The expression "array antenna" shall be interpreted broadly,
encompassing all antennas characterized by a discretized aperture,
including directly radiating arrays, radiating arrays illuminating
a reflector, reflectarrays and discrete lenses.
The invention applies to both emitting and receiving antennas; in
the transmitting case, the term "beam" will be used to indicate a
main lobe of the transmitting radiation pattern, while in the
receiving case, the term "beam" will be used to indicate a main
lobe of the receiving radiation pattern. The invention applies to
directly radiating array antennas, but also to arrays cooperating
with reflector antennas, to discrete lens array antennas and to
reflectarray antennas.
The invention is particularly suitable for, but not limited to,
space applications related to telecommunications and/or remote
sensing.
BACKGROUND
Active array antennas, implemented as Direct Radiating Array, in
front of a reflector or in a discrete lens antenna, are
characterized by high flexibility. However, their poor power
efficiency, high cost and deployment complexity with respect to
passive reflectors or passive array antennas have hindered their
implementation in several applications and, in particular, in
satellite missions. Today, active array antennas are employed in
satellite applications mainly when antenna beam electronic
reconfigurability is needed.
Recently, solutions based on aperiodic arrays with equi-amplitude
or stepped amplitude elements have been considered in order to
reduce the complexity and the cost of traditional periodic arrays
when generating a multibeam coverage within an assigned limited
field of view or a number of beams to be electronically steered
within a limited field of view [1-5]. In fact, non regular filled
apertures with equi-amplitude or stepped amplitude elements allow
maximizing the Amplifiers Power Added Efficiency (in transmission);
reducing the complexity and the required number of active controls;
and reducing the sidelobes and grating lobes even using large
average spacing between contiguous elements.

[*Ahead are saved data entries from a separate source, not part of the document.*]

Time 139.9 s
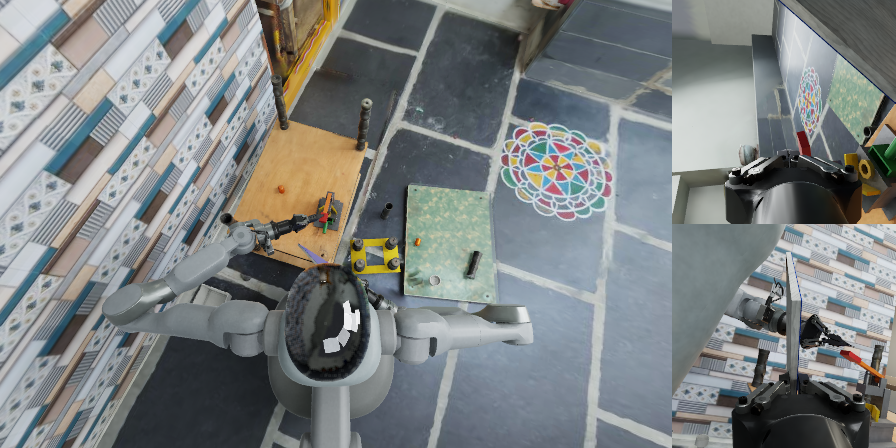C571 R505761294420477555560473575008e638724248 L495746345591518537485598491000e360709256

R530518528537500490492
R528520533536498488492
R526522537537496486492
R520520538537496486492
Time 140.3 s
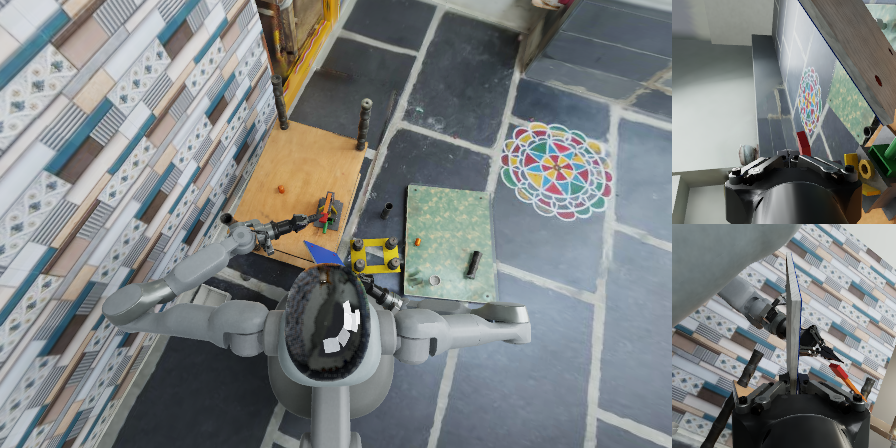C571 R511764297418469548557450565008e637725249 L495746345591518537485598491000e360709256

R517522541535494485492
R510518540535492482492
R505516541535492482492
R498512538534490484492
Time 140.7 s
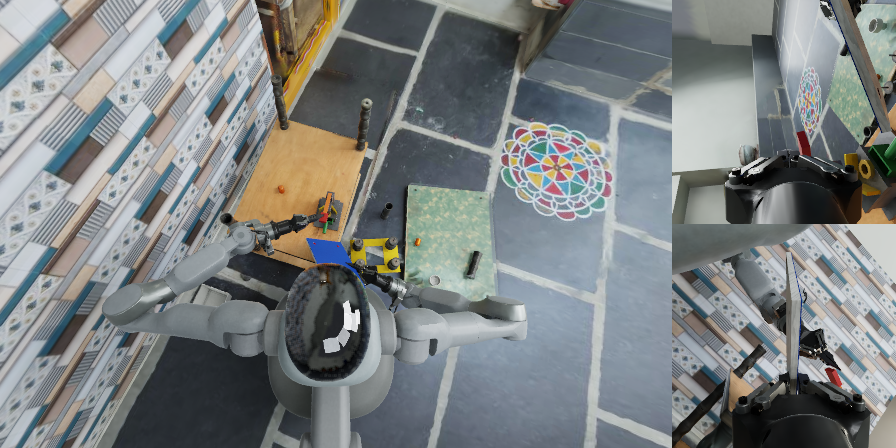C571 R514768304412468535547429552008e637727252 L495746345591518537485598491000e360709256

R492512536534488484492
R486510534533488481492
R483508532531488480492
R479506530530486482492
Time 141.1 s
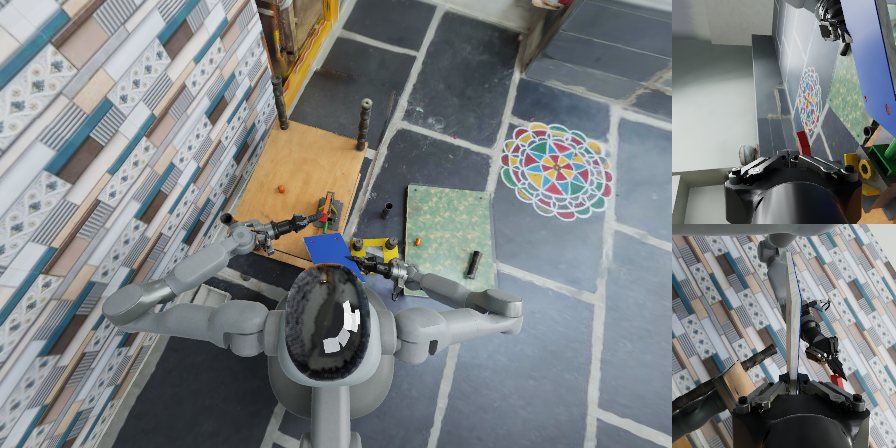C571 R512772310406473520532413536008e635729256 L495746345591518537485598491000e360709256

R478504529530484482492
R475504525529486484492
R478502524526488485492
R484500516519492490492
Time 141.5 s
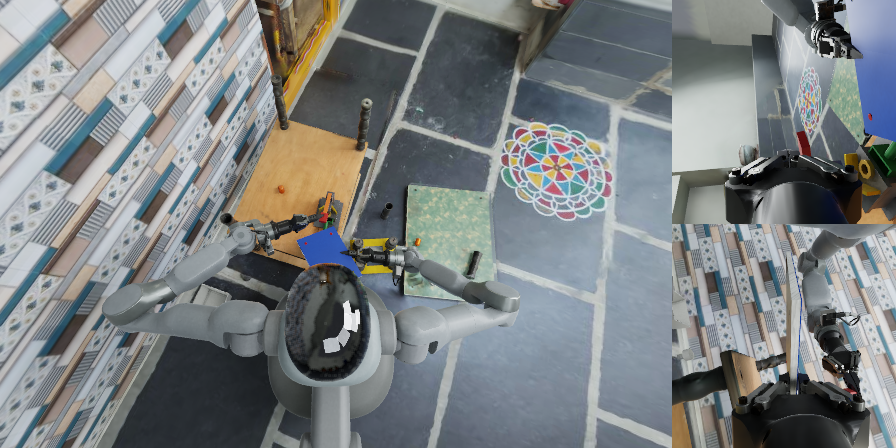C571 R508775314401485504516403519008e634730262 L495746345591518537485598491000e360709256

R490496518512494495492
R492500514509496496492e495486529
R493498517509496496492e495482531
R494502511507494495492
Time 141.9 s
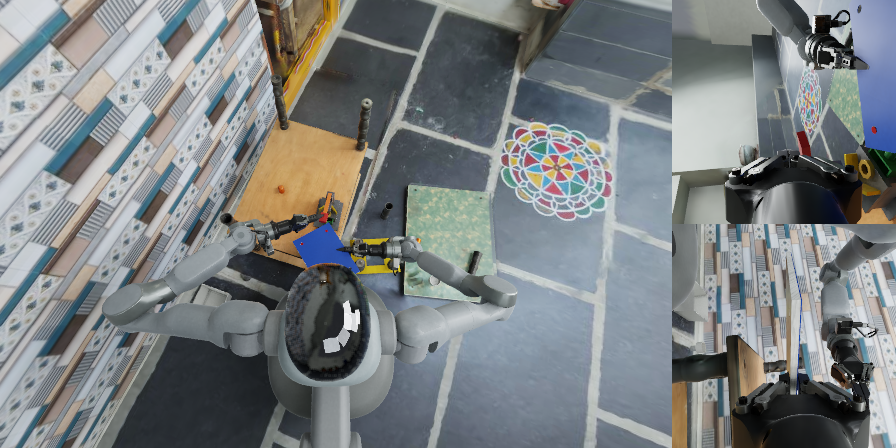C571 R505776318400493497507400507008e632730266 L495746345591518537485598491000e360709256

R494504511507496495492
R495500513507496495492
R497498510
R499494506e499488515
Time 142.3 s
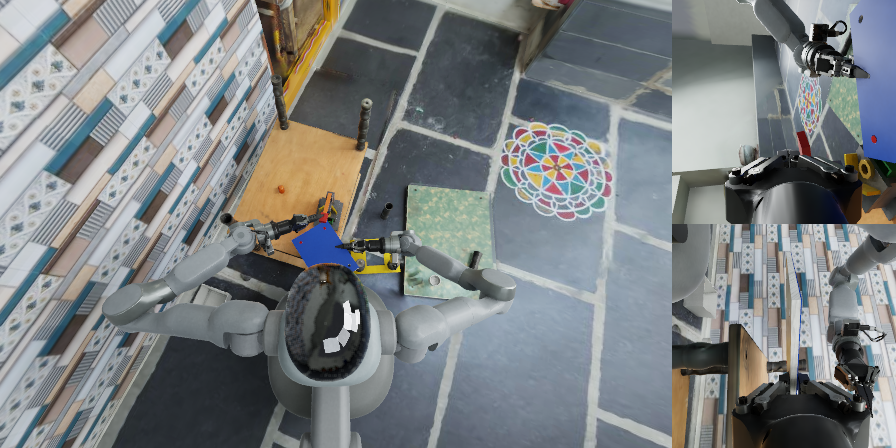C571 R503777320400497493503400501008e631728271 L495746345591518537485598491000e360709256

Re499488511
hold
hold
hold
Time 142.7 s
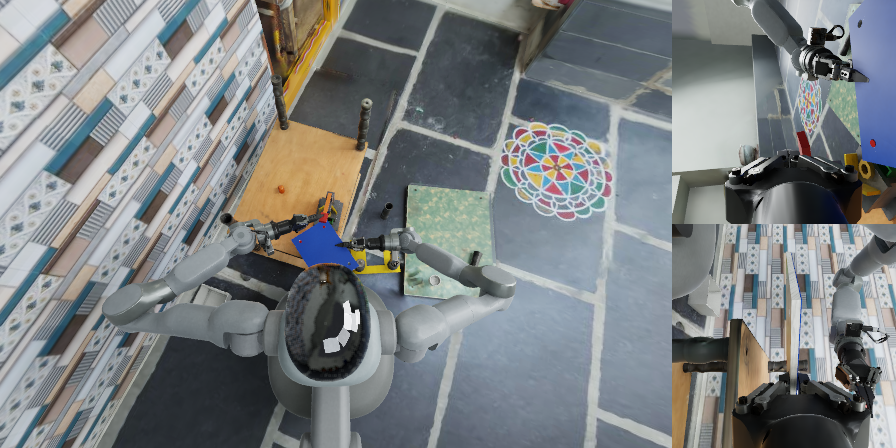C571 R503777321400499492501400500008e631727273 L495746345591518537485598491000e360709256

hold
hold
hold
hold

The achievable reduction in the number of radiators strongly
depends on the requested sidelobe level and on the extension of the
field of view where the pattern should be controlled [5]. Large non
regular (aperiodic) arrays are characterized by inter-element
distances exhibiting a large dynamic; as a consequence, in order to
guarantee a good aperture efficiency, radiators with different
dimensions should be employed. This means that small radiators may
be used in the areas of the aperture where the inter-element
distances are small, while larger elements may be used in areas
characterized by large inter-element spacing. This increases the
aperture efficiency, allowing a large fraction of the array surface
contributing to the emission or reception of electromagnetic
waves.
The design of non regular arrays is usually done considering only a
single nominal pointing direction for the beam, frequently
coinciding with the boresight direction. When the main beam is
pointed out of this direction, severe scan losses are experienced
especially because of the directive radiation patterns associated
to the largest radiators composing the array. As a consequence,
large non regular arrays characterized by a minimized number of
controls exhibit scanning losses much higher compared to the cos
.theta.-like scan losses typical of continuous apertures and
densely populated arrays.
A similar problem arises with a multibeam pattern, comprising at
least one beam pointing away from the boresight direction, and with
shaped beams covering a broad field of view.
SUMMARY
The invention aims at decreasing the scan losses (and more
generally the losses associated to beams pointing away from the
boresight direction or beams having a broad coverage) in array
antennas, and more particularly in sparsely-populated aperiodic
array antennas. More generally, the invention aims at providing
array antennas whose directivity has a tailored angular dependence
over a given field of view. For the sake of the simplicity, the
angular dependence of the antenna directivity will also be called
the "envelope" of its radiation pattern.
An object of the invention, allowing achieving this aim, is a
method for manufacturing an array antenna, comprising: a design
phase, comprising synthesizing an array layout of said array
antenna and choosing or designing radiating elements to be arranged
according to said array layout; and a phase of physically making
said array antenna, comprising arranging said radiating elements
according to said array layout;
characterized in that said design phase comprises the steps of:
a) synthesizing an array layout complying with a required minimum
beamwidth, a required field of view, a required side lobe level and
a target angular dependence of the maximum directivity of the array
antenna over said required field of view;
b) determining shaped radiation patterns of said radiating elements
in order to approximate said target angular dependence of the
maximum directivity of the array antenna over said required field
of view; and
c) choosing or designing radiating elements having the shaped
radiation patterns determined at said step b).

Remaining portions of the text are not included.